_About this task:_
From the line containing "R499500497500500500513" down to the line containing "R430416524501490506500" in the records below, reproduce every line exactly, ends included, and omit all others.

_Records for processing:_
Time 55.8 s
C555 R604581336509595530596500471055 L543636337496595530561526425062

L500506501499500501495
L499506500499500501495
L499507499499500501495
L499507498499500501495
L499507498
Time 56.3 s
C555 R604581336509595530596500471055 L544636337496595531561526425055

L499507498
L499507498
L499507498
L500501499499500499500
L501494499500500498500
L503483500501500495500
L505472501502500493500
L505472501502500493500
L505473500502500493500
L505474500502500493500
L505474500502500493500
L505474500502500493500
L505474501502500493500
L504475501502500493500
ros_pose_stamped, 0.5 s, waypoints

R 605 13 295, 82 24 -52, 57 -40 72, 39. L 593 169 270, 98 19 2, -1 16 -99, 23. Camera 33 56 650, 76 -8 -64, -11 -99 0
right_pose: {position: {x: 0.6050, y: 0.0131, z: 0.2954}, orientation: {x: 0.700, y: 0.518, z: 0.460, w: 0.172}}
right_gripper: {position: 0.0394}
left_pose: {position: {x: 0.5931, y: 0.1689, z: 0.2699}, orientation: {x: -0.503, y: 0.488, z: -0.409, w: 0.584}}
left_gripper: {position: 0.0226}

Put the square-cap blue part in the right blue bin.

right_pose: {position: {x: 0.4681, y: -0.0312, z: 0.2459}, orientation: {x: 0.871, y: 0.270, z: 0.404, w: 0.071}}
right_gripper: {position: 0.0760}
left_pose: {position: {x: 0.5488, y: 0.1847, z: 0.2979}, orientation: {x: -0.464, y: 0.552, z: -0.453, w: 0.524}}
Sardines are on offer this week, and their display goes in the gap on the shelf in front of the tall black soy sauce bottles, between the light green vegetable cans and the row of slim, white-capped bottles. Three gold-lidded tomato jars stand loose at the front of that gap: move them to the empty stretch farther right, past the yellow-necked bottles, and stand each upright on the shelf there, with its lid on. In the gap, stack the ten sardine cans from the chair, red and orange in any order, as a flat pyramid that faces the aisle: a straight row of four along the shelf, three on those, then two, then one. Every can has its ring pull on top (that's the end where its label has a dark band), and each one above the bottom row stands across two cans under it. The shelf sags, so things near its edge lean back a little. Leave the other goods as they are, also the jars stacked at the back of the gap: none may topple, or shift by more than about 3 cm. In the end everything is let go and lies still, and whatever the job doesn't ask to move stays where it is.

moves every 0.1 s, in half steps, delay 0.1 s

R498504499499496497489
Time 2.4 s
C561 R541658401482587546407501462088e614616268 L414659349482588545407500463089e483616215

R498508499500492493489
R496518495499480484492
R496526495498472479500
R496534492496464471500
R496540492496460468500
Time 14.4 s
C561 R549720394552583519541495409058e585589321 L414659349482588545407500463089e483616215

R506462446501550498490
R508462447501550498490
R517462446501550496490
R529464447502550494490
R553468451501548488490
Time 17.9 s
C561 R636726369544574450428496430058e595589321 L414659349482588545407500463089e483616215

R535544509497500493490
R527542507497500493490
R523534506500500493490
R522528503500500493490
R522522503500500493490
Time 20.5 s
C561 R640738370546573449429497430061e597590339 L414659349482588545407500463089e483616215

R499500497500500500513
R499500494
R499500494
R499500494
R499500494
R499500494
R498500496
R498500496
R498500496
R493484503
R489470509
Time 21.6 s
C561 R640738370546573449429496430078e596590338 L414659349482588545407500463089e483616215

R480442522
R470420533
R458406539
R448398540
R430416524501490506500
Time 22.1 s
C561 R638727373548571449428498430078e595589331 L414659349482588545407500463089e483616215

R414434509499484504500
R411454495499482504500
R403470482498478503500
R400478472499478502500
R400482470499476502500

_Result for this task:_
R499500497500500500513
R499500494
R499500494
R499500494
R499500494
R499500494
R498500496
R498500496
R498500496
R493484503
R489470509
Time 21.6 s
C561 R640738370546573449429496430078e596590338 L414659349482588545407500463089e483616215

R480442522
R470420533
R458406539
R448398540
R430416524501490506500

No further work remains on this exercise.